I had to let them go.
“I’ll never forget you,” I whispered to the river as I reached back and threw the whole jar into the black carpet of water. I did it this way so the wind couldn’t blow whatever remained of my parents onto someone’s windshield as they drove along the FDR below—a new kind of New York nightmare. It hurt, sure, but only for a second. I hadn’t lost them—I was releasing them. The tears ran silently down my face, and I didn’t try to stop them. I thought of what my father told me and my mother when he was diagnosed: “I’m not scared of dying. I just want to see my parents again.” If I knew that my parents were awaiting me when this life was through, maybe I wouldn’t be so scared of death.
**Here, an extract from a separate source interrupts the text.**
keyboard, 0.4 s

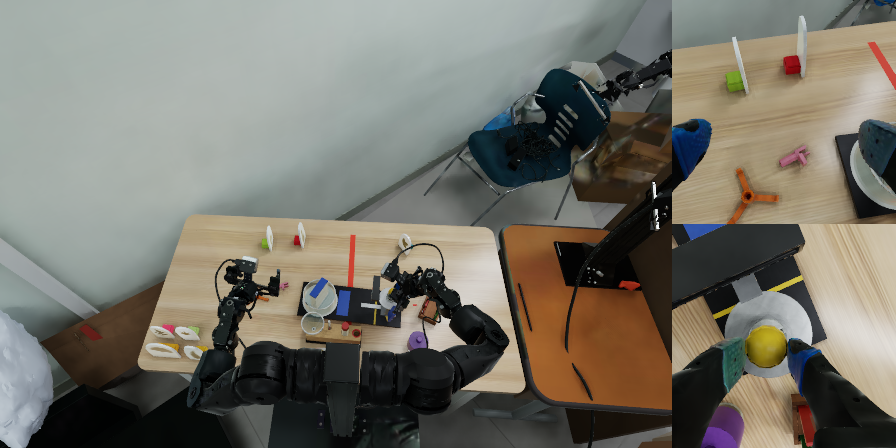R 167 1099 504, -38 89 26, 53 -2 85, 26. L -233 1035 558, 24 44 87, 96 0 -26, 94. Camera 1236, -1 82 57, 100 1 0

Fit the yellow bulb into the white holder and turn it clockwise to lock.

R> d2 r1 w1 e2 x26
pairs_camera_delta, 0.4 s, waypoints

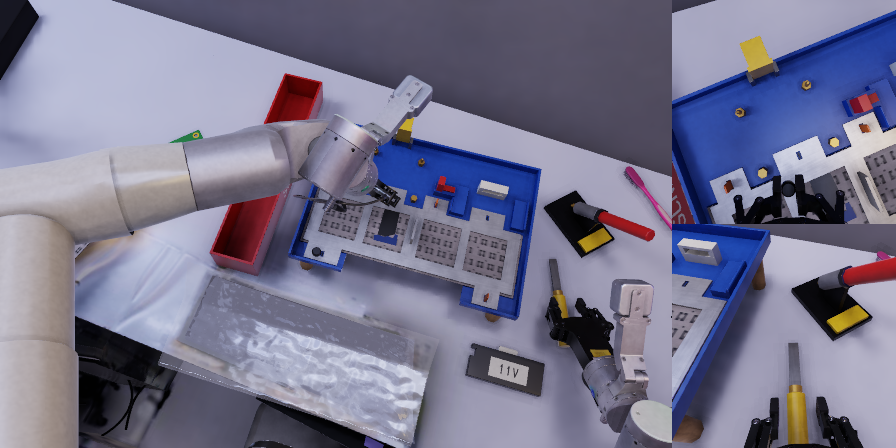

It’s funny—I thought I’d be much angrier at Johnny and Eleanor: for their crimes, for their denials, for the veneer of deceit they’d laid over my life. When I talk about it with the people closest to me now, they each have a different take. Ji Young still thinks my parents were the coolest pair to come down the pike, and still thinks my father is hot, no matter what he did. Jeff believes that my father had to feed his family one way or another, and even if his income had a body count attached he should be lauded as a working-class hero. Sarah shakes her head and wonders how I don’t have a needle sticking out of my arm.